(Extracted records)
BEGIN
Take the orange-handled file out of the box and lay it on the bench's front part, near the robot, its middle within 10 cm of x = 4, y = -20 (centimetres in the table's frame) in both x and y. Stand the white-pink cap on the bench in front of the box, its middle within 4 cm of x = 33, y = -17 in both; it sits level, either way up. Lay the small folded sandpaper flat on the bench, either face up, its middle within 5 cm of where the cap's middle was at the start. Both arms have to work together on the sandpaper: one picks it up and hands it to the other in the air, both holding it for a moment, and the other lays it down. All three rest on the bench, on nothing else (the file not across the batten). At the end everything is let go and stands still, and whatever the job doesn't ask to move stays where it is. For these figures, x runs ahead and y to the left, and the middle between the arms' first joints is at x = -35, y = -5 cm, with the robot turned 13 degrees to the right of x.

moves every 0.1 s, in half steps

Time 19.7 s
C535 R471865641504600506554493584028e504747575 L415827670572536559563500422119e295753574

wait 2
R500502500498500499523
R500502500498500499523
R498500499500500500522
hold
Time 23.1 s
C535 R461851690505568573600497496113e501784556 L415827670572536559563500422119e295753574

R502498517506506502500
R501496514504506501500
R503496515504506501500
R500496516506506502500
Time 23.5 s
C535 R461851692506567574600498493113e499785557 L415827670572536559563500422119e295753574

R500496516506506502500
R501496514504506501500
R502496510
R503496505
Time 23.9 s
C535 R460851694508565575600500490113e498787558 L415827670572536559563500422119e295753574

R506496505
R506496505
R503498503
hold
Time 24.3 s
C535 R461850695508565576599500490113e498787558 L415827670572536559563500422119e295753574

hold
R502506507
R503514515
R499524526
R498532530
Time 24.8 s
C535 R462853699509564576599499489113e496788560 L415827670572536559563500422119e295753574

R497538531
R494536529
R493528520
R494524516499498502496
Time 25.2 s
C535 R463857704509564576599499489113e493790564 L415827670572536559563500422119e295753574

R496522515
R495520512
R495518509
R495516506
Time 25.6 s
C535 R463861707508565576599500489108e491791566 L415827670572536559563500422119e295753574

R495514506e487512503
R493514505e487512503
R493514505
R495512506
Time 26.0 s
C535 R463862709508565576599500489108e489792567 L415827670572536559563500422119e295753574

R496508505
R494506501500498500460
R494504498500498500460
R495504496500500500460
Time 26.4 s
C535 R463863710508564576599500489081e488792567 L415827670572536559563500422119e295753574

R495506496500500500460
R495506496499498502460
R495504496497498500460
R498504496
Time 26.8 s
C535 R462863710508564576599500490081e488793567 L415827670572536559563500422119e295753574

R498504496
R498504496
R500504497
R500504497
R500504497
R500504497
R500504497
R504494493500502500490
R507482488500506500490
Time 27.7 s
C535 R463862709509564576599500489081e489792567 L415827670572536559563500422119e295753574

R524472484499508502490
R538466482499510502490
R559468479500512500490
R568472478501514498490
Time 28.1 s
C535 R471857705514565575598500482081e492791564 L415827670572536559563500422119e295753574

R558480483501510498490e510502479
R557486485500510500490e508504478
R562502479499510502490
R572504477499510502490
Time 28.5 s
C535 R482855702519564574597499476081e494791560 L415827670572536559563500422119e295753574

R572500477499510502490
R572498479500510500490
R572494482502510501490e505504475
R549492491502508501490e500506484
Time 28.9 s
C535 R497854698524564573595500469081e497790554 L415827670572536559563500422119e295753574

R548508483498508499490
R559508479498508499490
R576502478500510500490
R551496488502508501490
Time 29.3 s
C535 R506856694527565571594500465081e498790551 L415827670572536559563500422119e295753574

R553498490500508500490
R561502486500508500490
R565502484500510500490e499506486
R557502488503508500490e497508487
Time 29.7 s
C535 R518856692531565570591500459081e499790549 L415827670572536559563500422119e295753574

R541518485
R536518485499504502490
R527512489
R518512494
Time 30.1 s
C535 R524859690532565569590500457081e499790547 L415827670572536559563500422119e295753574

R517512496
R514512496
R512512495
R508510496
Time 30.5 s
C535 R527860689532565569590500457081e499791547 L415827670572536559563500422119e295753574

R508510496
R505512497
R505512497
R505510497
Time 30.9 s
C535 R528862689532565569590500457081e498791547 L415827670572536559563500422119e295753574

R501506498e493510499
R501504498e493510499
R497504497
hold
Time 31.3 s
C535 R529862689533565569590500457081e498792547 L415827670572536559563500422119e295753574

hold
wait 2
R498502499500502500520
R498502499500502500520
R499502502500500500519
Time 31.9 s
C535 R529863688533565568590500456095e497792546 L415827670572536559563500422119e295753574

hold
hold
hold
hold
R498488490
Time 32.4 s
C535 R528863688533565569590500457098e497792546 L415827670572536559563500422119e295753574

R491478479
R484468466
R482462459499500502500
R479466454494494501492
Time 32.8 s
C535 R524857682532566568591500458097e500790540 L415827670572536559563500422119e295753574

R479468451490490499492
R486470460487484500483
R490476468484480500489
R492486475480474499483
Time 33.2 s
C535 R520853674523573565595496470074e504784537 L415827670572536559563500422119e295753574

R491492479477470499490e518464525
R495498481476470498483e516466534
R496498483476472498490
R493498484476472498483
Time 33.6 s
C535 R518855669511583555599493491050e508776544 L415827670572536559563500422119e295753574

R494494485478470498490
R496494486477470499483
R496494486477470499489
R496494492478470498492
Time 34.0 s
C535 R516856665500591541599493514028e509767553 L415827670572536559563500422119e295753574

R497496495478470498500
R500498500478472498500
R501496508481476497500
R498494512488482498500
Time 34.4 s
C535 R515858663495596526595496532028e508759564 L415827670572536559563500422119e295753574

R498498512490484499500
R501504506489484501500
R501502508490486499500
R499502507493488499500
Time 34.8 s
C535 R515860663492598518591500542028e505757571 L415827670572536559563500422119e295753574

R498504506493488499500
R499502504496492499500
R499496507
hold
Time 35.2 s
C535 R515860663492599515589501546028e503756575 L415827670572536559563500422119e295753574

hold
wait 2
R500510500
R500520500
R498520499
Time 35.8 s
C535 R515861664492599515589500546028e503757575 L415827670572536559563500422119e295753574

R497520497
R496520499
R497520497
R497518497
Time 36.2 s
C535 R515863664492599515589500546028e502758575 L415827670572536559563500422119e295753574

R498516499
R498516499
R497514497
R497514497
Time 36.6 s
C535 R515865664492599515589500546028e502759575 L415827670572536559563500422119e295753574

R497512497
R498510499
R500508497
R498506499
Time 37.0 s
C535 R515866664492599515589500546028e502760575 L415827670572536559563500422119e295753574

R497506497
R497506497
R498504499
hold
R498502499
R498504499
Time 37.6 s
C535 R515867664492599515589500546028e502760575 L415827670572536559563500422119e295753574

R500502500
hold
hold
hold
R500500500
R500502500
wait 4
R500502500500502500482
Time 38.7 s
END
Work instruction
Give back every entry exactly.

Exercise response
Take the orange-handled file out of the box and lay it on the bench's front part, near the robot, its middle within 10 cm of x = 4, y = -20 (centimetres in the table's frame) in both x and y. Stand the white-pink cap on the bench in front of the box, its middle within 4 cm of x = 33, y = -17 in both; it sits level, either way up. Lay the small folded sandpaper flat on the bench, either face up, its middle within 5 cm of where the cap's middle was at the start. Both arms have to work together on the sandpaper: one picks it up and hands it to the other in the air, both holding it for a moment, and the other lays it down. All three rest on the bench, on nothing else (the file not across the batten). At the end everything is let go and stands still, and whatever the job doesn't ask to move stays where it is. For these figures, x runs ahead and y to the left, and the middle between the arms' first joints is at x = -35, y = -5 cm, with the robot turned 13 degrees to the right of x.

moves every 0.1 s, in half steps

Time 19.7 s
C535 R471865641504600506554493584028e504747575 L415827670572536559563500422119e295753574

wait 2
R500502500498500499523
R500502500498500499523
R498500499500500500522
hold
Time 23.1 s
C535 R461851690505568573600497496113e501784556 L415827670572536559563500422119e295753574

R502498517506506502500
R501496514504506501500
R503496515504506501500
R500496516506506502500
Time 23.5 s
C535 R461851692506567574600498493113e499785557 L415827670572536559563500422119e295753574

R500496516506506502500
R501496514504506501500
R502496510
R503496505
Time 23.9 s
C535 R460851694508565575600500490113e498787558 L415827670572536559563500422119e295753574

R506496505
R506496505
R503498503
hold
Time 24.3 s
C535 R461850695508565576599500490113e498787558 L415827670572536559563500422119e295753574

hold
R502506507
R503514515
R499524526
R498532530
Time 24.8 s
C535 R462853699509564576599499489113e496788560 L415827670572536559563500422119e295753574

R497538531
R494536529
R493528520
R494524516499498502496
Time 25.2 s
C535 R463857704509564576599499489113e493790564 L415827670572536559563500422119e295753574

R496522515
R495520512
R495518509
R495516506
Time 25.6 s
C535 R463861707508565576599500489108e491791566 L415827670572536559563500422119e295753574

R495514506e487512503
R493514505e487512503
R493514505
R495512506
Time 26.0 s
C535 R463862709508565576599500489108e489792567 L415827670572536559563500422119e295753574

R496508505
R494506501500498500460
R494504498500498500460
R495504496500500500460
Time 26.4 s
C535 R463863710508564576599500489081e488792567 L415827670572536559563500422119e295753574

R495506496500500500460
R495506496499498502460
R495504496497498500460
R498504496
Time 26.8 s
C535 R462863710508564576599500490081e488793567 L415827670572536559563500422119e295753574

R498504496
R498504496
R500504497
R500504497
R500504497
R500504497
R500504497
R504494493500502500490
R507482488500506500490
Time 27.7 s
C535 R463862709509564576599500489081e489792567 L415827670572536559563500422119e295753574

R524472484499508502490
R538466482499510502490
R559468479500512500490
R568472478501514498490
Time 28.1 s
C535 R471857705514565575598500482081e492791564 L415827670572536559563500422119e295753574

R558480483501510498490e510502479
R557486485500510500490e508504478
R562502479499510502490
R572504477499510502490
Time 28.5 s
C535 R482855702519564574597499476081e494791560 L415827670572536559563500422119e295753574

R572500477499510502490
R572498479500510500490
R572494482502510501490e505504475
R549492491502508501490e500506484
Time 28.9 s
C535 R497854698524564573595500469081e497790554 L415827670572536559563500422119e295753574

R548508483498508499490
R559508479498508499490
R576502478500510500490
R551496488502508501490
Time 29.3 s
C535 R506856694527565571594500465081e498790551 L415827670572536559563500422119e295753574

R553498490500508500490
R561502486500508500490
R565502484500510500490e499506486
R557502488503508500490e497508487
Time 29.7 s
C535 R518856692531565570591500459081e499790549 L415827670572536559563500422119e295753574

R541518485
R536518485499504502490
R527512489
R518512494
Time 30.1 s
C535 R524859690532565569590500457081e499790547 L415827670572536559563500422119e295753574

R517512496
R514512496
R512512495
R508510496
Time 30.5 s
C535 R527860689532565569590500457081e499791547 L415827670572536559563500422119e295753574

R508510496
R505512497
R505512497
R505510497
Time 30.9 s
C535 R528862689532565569590500457081e498791547 L415827670572536559563500422119e295753574

R501506498e493510499
R501504498e493510499
R497504497
hold
Time 31.3 s
C535 R529862689533565569590500457081e498792547 L415827670572536559563500422119e295753574

hold
wait 2
R498502499500502500520
R498502499500502500520
R499502502500500500519
Time 31.9 s
C535 R529863688533565568590500456095e497792546 L415827670572536559563500422119e295753574

hold
hold
hold
hold
R498488490
Time 32.4 s
C535 R528863688533565569590500457098e497792546 L415827670572536559563500422119e295753574

R491478479
R484468466
R482462459499500502500
R479466454494494501492
Time 32.8 s
C535 R524857682532566568591500458097e500790540 L415827670572536559563500422119e295753574

R479468451490490499492
R486470460487484500483
R490476468484480500489
R492486475480474499483
Time 33.2 s
C535 R520853674523573565595496470074e504784537 L415827670572536559563500422119e295753574

R491492479477470499490e518464525
R495498481476470498483e516466534
R496498483476472498490
R493498484476472498483
Time 33.6 s
C535 R518855669511583555599493491050e508776544 L415827670572536559563500422119e295753574

R494494485478470498490
R496494486477470499483
R496494486477470499489
R496494492478470498492
Time 34.0 s
C535 R516856665500591541599493514028e509767553 L415827670572536559563500422119e295753574

R497496495478470498500
R500498500478472498500
R501496508481476497500
R498494512488482498500
Time 34.4 s
C535 R515858663495596526595496532028e508759564 L415827670572536559563500422119e295753574

R498498512490484499500
R501504506489484501500
R501502508490486499500
R499502507493488499500
Time 34.8 s
C535 R515860663492598518591500542028e505757571 L415827670572536559563500422119e295753574

R498504506493488499500
R499502504496492499500
R499496507
hold
Time 35.2 s
C535 R515860663492599515589501546028e503756575 L415827670572536559563500422119e295753574

hold
wait 2
R500510500
R500520500
R498520499
Time 35.8 s
C535 R515861664492599515589500546028e503757575 L415827670572536559563500422119e295753574

R497520497
R496520499
R497520497
R497518497
Time 36.2 s
C535 R515863664492599515589500546028e502758575 L415827670572536559563500422119e295753574

R498516499
R498516499
R497514497
R497514497
Time 36.6 s
C535 R515865664492599515589500546028e502759575 L415827670572536559563500422119e295753574

R497512497
R498510499
R500508497
R498506499
Time 37.0 s
C535 R515866664492599515589500546028e502760575 L415827670572536559563500422119e295753574

R497506497
R497506497
R498504499
hold
R498502499
R498504499
Time 37.6 s
C535 R515867664492599515589500546028e502760575 L415827670572536559563500422119e295753574

R500502500
hold
hold
hold
R500500500
R500502500
wait 4
R500502500500502500482
Time 38.7 s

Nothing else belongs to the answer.